Patient Engagement? More Like 50 Shades of Paternalism

HIMSS-conferenceI was just in Chicago for the annual HIMSS conference, along with 40,000 of my closest friends. While standing in a long Starbucks line, waiting for some caffeine to fortify me for the long day ahead, I was approached by a young woman with an iPad asking if I would take a survey. Did I mention that it was a long line? I said, “Yes”. The first question asked me to choose from among several possible choices for the key trends being discussed at the meeting. I chose “patient engagement.”

It was hard to miss the message as I looked up at the giant HIMSS 2015 sign hanging over all 40,000 of us. “Engaging Patients, Transforming Health” and a second take just in case we missed the point, “Inspiring Action, Transforming Health.”

It was Day Two, and I had already been to several educational sessions with titles such as “Connected Health—2020s: The Years of Patient Centered Care” and “Staying Connected with Patient-Generated Health Data”. The sessions had great speakers with deep knowledge of the field drawn from their professional experiences as clinicians, industry leaders, community activists, and agency leaders drawn from local, state and the federal government. In fact, the only voice absent from the discussion—you guessed it!—was that of patients themselves.

Everywhere I went in Chicago’s cavernous convention center corroborated this observation. Industry leaders spoke with clinicians who spoke with government leaders who spoke with health system administrators. Stories coming out of HIMSS touted IBM launching Watson Health. Big data, connectivity, interoperability, consumer-driven. Meme after meme piled up on the digital health shores.

Totally absent was the patient voice. In the wake of backlash against a controversial change to the Meaningful Use Stage 2 rule, the Office of the National Coordinator for Health Information Technology reiterated its intention to promote and support consumer empowerment. What generated the firestorm? HHS proposed to roll back the Stage 2 measure that calls for 5 percent of patients to “view, download or transmit” to a third party data from their electronic health records, either through a Web portal or some other electronic means. If the changes go through, providers would just have to have one single patient do so throughout each year’s Meaningful Use reporting period going forward.

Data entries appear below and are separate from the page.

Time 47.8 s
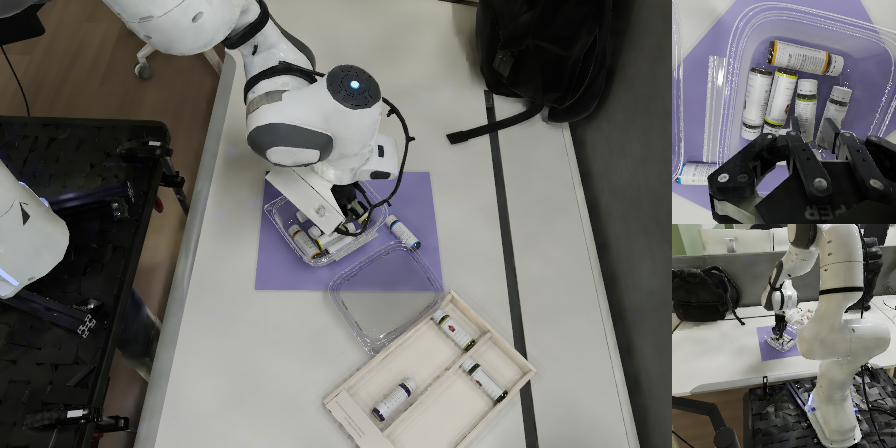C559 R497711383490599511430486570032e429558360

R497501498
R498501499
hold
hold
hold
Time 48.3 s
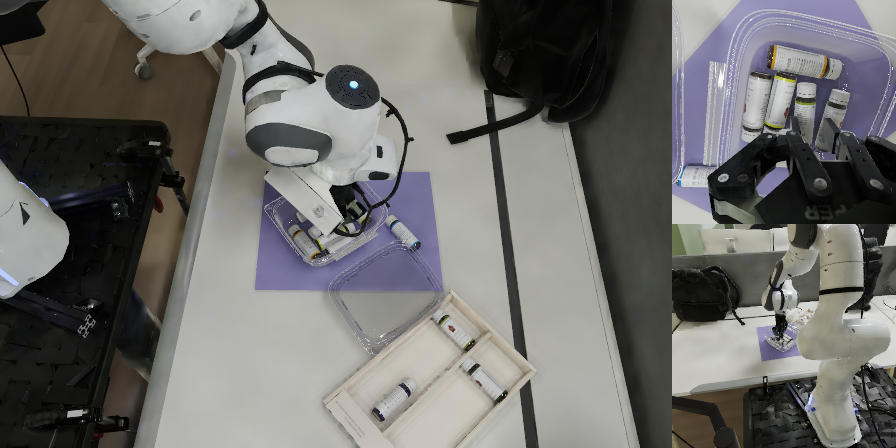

The towering irony here was that every part of the Health Information ecosystem touted the importance of engaging the patient for behavior change and for better outcomes. But the universal orientation was to tell the patient, all alone in the face of TEAM MEDICINE, how it was going down for him/her. Worse yet, we were told that patients who resisted were labeled in the EMR as “non-compliant” or—horrors!—difficult. And as we heard in many sessions, we now have ways to track difficult patients with hard data such as frequency of prescription refills, turning on their CGMs, connected cuffs, etc.

This was hard for me to hear since I’m among the converted in terms of the value of “connected health”. I got religion 10 years ago and have counted myself among the zealous for a decade now.

It’s time for the paternalism to stop, whatever shade it might be. We should all be cheering for real patient engagement. Each of us, if not a patient now, will be one eventually. As my surgeon friends joke, “We’re all pre-surgical.” So, here’s my suggestion. We need the hard physiological data to match up against the softer human interface. It will help keep all of us honest. But we now need to help individual patients form their own teams in order to boost their social connectedness to compete against the numbers assembled by TEAM MEDICINE. Let’s get started on forming our own TEAM PATIENT.